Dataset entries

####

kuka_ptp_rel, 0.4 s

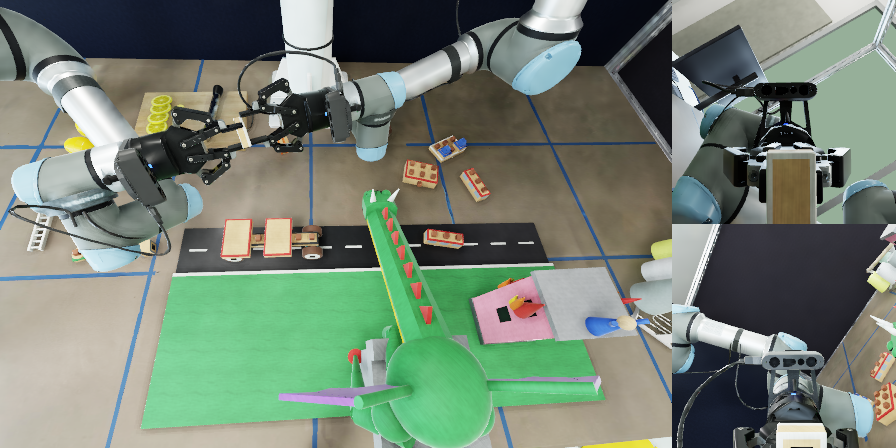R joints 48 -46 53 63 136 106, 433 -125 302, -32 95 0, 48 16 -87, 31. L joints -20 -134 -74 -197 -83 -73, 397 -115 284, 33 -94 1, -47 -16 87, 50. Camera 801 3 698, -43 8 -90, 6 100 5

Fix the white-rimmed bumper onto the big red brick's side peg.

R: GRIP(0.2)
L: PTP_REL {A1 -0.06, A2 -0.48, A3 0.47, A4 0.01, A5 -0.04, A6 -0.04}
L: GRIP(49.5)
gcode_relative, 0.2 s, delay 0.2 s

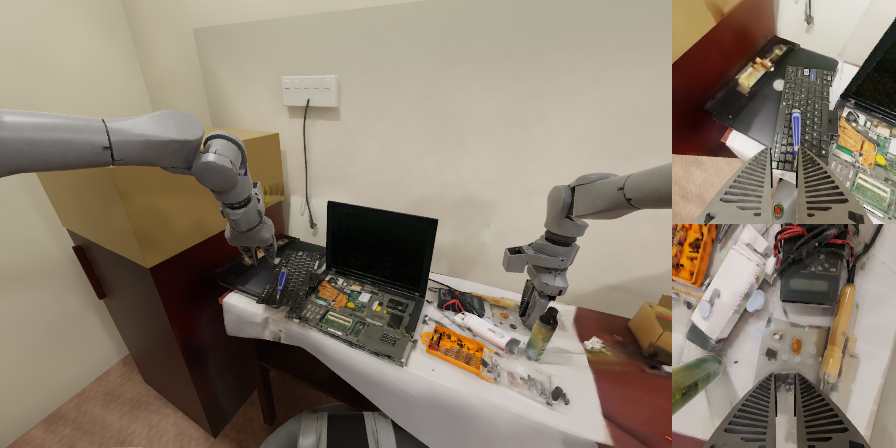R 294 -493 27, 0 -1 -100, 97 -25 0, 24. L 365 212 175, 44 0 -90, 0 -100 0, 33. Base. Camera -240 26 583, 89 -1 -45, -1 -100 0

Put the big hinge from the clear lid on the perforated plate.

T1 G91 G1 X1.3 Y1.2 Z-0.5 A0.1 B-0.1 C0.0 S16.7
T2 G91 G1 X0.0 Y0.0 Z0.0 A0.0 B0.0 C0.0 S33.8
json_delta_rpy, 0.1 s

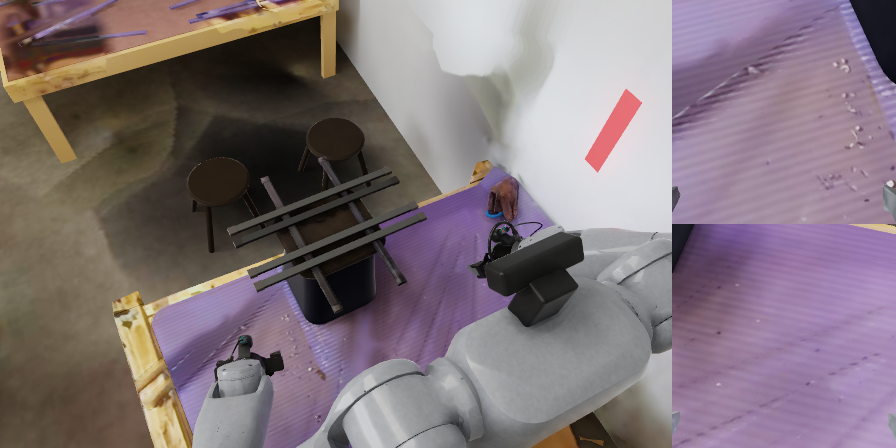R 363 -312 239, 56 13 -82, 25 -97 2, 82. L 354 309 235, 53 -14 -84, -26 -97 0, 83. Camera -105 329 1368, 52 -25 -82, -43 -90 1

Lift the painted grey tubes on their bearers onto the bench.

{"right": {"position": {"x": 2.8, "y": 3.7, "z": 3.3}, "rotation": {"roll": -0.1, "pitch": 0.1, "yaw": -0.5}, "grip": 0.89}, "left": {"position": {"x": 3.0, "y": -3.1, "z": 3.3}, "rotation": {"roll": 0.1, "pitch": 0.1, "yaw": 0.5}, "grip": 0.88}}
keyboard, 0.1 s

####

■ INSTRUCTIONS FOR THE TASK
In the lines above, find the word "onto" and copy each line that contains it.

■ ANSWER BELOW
Fix the white-rimmed bumper onto the big red brick's side peg.
Lift the painted grey tubes on their bearers onto the bench.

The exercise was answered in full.